Schizophrenia: The power of self-empathy

by Blake Hayner

I have lived the illness of schizophrenia for 50 years. As a result, I’ve had to live with countless visual and auditory hallucinations, which have plagued my existence on this Earth. My body and mind has had to experience many physical and mental breakdowns caused by the effects of my illness.

I have attempted suicide as many times as I have fingers and toes. I have abused my body using sharp objects, electrodes and lit cigarettes to numb the emotional turmoil that I’ve lived with daily. My body is scarred and abused from emotional outbursts that have strangled my feelings and blackened my moods. I have lived in searing fear, anger, and shame from my behaviors, which are seemingly uncontrollable and overwhelming to the point of exhaustion and blinding frustration.

In my childhood, my parents misunderstood my behaviors as something which was simply a childhood phase that I would outgrow, given time and the passing of puberty. I was given countless psychological evaluations in my elementary and high school years. My parents dealt with these studies as they dealt with my drinking, with absolute denial.

I live in moments of absolute clarity and extreme calamity all bunched up into a single event.

A typical episode is a successive flash of images accompanied by violent emotions. For example: I could be watching a movie and see a person being arrested by the police. To anyone else, this situation would simply be seen as nothing more than a fictional story. However, in my mind, I would see myself being wrongly accused of a crime, beaten by the police with their sticks, pistol whipped, handcuffed, beaten some more, thrown into a cell, tortured by the jail guards, and then left in a bloody heap on the floor to die alone.  All of this would be accompanied by fits of anger, rage, shame, guilt, remorse, and sadness.

Then to finish off the scenario in my mind, I would have another flash of successive visions with me sitting on top of a building with an automatic machine gun killing every cop in my sights, a vision accompanied by the emotions of, joy, elation, contentment, and serenity for the revenge I had just taken.

While the actual event inside my mind happens in just a few seconds, my reactions sometimes will last for days or weeks with nothing but rage-filled thoughts of revenge against a hallucination of jumbled images and feelings.

Thankfully, I now am able to manage my behaviors using Marshall Rosenberg’s Nonviolent Communication strategy. Today when I have an outburst of emotion, I stop myself and apply self-empathy. I have trained myself to look at the emotion I am experiencing, break down that emotion to a basic feeling; and then discover my needs within the emotion.

Through self-empathy, I’ve also discovered my basic need to help others. Before I toss a disruptive word or statement at an unsuspecting person when I am speaking to them, I respond in a healthy way by writing down the statement that arises and reading that statement at the right moment rather than at the wrong one.

Thanks to Nonviolent Communication (NVC) and my men’s groups, I can break the chain. I break the bad links and repair them with healthy ones. I am connected in a deeper, more positive way with my family. I have a powerful tool with which to harness the effects of my schizophrenia.

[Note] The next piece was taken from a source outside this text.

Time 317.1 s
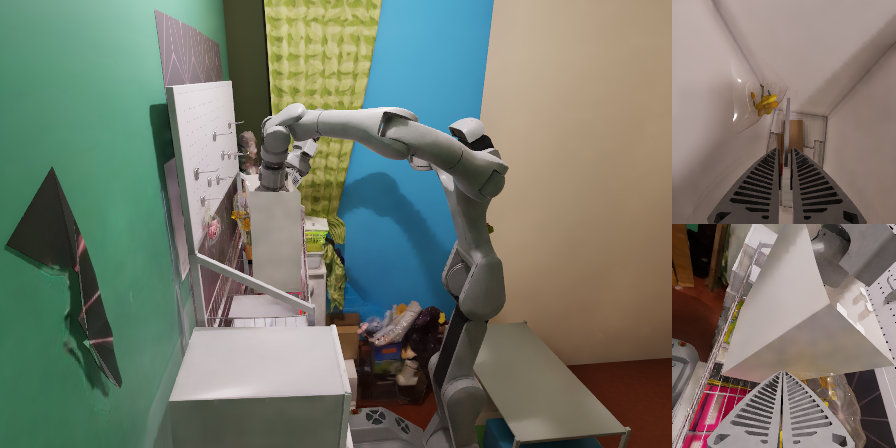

I want to pass on a message to everyone that has emotional issues. Please try the strategy of self-empathy taught by Marshall Rosenberg. It has saved my life and my family from all the further hardship that they would have experienced through the effects of my mental illness. With the proper medication, therapy, and support groups – including NVC practice groups using compassionate communication techniques and language – my mental health has never been better.

_ Blake Hayner is a 50-year-old man living in Oak Park, Illinois, with his wife and companion of 17 years. He has lived with the condition of schizophrenia since
he was three years of age. He’s been blogging his life, living as a man with a mental illness, for the past five years on different web sites such as Schizophrenia Connection and Belief.net.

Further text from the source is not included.